Russian hacker group

Sandworm is an advanced persistent threat operated by MUN74455, a cyberwarfare unit of the GRU, Russia's military intelligence service. Other names for the group, given by cybersecurity researchers, include APT44, Telebots, Voodoo Bear, IRIDIUM, Seashell Blizzard, and Iron Viking.
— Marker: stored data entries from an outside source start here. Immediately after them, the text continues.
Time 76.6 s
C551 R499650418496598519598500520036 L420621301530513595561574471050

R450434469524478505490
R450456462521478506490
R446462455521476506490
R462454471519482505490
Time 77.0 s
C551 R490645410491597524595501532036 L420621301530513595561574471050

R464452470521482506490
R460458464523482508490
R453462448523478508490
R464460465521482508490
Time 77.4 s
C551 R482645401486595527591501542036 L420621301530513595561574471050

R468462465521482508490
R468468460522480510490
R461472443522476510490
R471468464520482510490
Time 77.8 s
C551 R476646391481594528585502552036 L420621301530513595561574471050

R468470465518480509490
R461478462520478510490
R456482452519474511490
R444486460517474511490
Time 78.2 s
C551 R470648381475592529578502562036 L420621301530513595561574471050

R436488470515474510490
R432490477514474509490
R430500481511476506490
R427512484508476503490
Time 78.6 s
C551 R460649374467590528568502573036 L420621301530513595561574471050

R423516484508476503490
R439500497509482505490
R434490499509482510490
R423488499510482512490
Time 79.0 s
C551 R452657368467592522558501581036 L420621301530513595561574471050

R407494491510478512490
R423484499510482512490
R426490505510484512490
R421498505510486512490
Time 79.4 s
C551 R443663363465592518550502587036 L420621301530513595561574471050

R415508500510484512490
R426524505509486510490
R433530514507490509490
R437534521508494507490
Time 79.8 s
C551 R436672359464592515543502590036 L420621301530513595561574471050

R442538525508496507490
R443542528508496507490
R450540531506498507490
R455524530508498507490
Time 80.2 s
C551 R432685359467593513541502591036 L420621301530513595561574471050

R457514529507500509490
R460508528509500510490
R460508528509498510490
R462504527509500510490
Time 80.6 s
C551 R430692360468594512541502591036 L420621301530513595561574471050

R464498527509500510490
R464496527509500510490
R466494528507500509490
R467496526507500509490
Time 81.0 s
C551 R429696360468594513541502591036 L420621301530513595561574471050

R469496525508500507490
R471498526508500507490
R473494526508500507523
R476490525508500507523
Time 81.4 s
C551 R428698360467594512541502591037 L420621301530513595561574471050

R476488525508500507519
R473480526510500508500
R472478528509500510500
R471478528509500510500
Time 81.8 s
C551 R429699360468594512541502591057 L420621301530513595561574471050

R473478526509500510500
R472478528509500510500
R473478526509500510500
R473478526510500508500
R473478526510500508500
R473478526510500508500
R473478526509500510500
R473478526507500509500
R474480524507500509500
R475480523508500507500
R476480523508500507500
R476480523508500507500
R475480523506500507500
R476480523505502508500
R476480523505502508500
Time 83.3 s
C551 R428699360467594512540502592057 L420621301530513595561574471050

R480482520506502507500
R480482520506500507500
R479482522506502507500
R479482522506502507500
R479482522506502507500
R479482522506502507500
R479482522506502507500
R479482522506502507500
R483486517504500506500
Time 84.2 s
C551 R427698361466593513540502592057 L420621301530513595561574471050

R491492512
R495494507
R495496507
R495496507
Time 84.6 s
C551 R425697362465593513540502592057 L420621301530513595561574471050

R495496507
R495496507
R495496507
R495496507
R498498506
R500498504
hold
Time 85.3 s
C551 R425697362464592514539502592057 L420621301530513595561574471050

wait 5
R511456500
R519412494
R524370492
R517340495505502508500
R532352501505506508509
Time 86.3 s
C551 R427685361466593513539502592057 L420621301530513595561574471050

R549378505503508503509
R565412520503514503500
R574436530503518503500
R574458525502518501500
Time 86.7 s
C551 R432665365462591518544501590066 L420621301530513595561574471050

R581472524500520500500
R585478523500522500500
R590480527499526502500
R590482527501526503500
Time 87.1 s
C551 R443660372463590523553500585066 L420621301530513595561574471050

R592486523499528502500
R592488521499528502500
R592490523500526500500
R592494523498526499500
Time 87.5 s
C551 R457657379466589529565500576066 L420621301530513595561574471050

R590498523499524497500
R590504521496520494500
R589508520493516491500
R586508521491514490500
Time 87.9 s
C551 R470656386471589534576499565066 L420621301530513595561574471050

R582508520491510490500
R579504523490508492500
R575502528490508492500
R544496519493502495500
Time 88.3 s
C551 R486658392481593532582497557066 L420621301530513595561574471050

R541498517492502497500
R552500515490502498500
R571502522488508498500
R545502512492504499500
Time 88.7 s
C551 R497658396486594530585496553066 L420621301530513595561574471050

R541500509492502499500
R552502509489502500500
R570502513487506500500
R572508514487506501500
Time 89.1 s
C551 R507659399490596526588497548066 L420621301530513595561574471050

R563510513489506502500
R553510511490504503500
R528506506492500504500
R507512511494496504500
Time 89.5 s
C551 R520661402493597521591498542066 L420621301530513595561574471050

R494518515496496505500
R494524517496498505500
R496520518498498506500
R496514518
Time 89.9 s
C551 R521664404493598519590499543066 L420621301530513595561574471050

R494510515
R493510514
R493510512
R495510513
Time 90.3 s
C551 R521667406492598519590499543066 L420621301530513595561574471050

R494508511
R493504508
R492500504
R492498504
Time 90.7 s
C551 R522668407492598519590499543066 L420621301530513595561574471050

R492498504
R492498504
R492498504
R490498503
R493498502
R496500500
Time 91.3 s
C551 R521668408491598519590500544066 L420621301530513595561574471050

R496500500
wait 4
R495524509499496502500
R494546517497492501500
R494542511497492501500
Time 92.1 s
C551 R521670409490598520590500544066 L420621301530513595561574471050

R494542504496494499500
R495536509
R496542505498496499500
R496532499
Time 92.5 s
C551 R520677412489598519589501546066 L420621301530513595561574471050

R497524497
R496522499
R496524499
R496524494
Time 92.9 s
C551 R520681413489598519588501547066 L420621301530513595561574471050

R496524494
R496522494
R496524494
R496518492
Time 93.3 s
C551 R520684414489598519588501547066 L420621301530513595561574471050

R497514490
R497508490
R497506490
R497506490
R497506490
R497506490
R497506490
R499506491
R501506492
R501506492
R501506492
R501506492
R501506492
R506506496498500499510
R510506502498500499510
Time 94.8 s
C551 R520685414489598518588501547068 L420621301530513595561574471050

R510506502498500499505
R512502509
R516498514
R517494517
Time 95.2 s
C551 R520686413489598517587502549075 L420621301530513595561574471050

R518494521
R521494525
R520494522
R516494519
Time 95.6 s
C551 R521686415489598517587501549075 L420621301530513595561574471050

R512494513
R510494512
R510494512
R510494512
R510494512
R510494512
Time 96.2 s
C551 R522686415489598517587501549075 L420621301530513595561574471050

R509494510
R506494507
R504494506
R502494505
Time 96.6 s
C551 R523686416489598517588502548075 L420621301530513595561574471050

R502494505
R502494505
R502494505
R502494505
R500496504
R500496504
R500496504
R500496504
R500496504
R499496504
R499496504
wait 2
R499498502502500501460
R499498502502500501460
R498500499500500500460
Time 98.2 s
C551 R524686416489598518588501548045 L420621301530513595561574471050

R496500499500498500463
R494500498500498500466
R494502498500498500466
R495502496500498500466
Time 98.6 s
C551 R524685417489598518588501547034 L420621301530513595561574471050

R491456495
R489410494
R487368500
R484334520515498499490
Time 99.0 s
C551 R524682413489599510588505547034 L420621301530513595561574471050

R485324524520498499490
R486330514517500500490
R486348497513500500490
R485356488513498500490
The team is believed to be behind the December 2015 Ukraine power grid cyberattack, the 2017 cyberattacks on Ukraine using the NotPetya malware, various interference efforts in the 2017 French presidential election, and the cyberattack on the 2018 Winter Olympics opening ceremony. Then-United States Attorney for the Western District of Pennsylvania Scott Brady described the group's cyber campaign as "representing the most destructive and costly cyber-attacks in history."

==History==
===2014===
On 3 September 2014 iSIGHT Partners (now Mandiant) discovered a spear-phishing campaign exploiting a zero-day vulnerability via weaponized Microsoft Office documents. The vulnerability, dubbed CVE-2014-4114, affected all versions of Windows from Vista to 8.1 and allowed attackers to execute arbitrary code on a target machine. Researchers were able to attribute the attack to the Sandworm group and observed that the Ukrainian government was one target of the campaign. Notably, this attack coincided with a NATO summit on Ukraine in Wales.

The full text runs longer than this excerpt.